Mustache and Towel are astonishing
Mustache and Towel are astonishing
this is awesome.
nice work mike/julie. i’m broke as hell but need to find ‘objects.’ also, keep an eye open for an interview with julie by genna kohlhardt and some excerpts from ‘objects’ on our blog in a few weeks. shit is major.
Mustache and Towel are astonishing
It is astonishing. Nice work. This is awesome. Thanks for sharing this.
Completely in agreement with the comments…I tortured my appetite a lot by viewing the photos! Great site! Thanks a lot for sharing these!
Mustache and Towel are astonishing.nice work mike.this is awesome.
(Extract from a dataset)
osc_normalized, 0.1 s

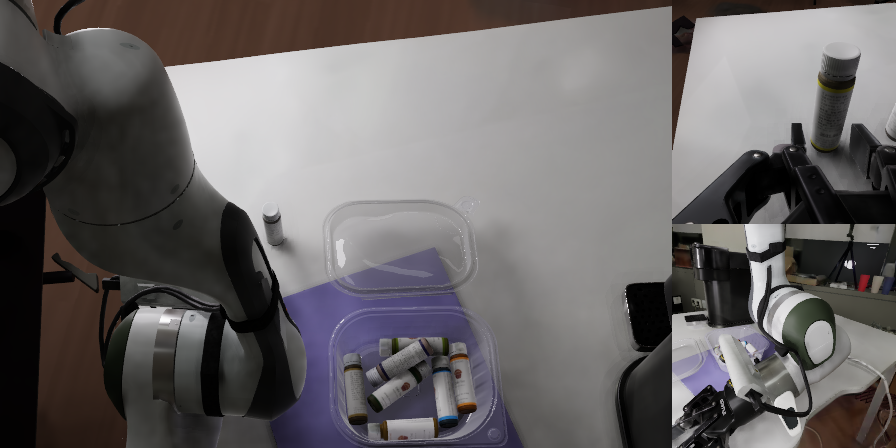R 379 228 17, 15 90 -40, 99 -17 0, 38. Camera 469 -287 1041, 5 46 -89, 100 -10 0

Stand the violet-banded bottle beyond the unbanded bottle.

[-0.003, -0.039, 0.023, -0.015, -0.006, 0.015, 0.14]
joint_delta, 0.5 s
Visiting your site is Remarkable. Thanks for this good work.
Nice pics.
Very pleased to find this site.
Ephemeral Evidence consists of a series of collaborative
explorations between writers and performing artists to investigate the
relationship between practice and skill in performance-making,
object-making and context. We propose an experiment in which objects are
created directly from the result of the performing artist’s practice –
their skilled application of learned techniques. Does the object,
existing as residue of the ephemeral event, gain meaning as document or
value object in itself? Both? How does the critical dialogue around the
performance process and object inform our perception and valuation of
the art
.
<a style='text-decoration:none' href='.‘>The writer/artist <a style='text-decoration:none' href='.‘>pairs are <a style='text-decoration:none' href='.‘>Aretha Aoki with <a style='text-decoration:none' href='.‘>Maura <a style='text-decoration:none' href='.‘>Donohue, Rebecca Davis with Aaron Mattocks, Arturo Vidich with Jeremy M. <a style='text-decoration:none' href='.‘>Barker and <a style='text-decoration:none' href='.‘>Sarah <a style='text-decoration:none' href='.‘>Rosner & <a style='text-decoration:none' href='.‘>the AO Movement <a style='text-decoration:none' href='.‘>Collective with <a style='text-decoration:none' href='.‘>Alyssa <a style='text-decoration:none' href='.‘>Alpine.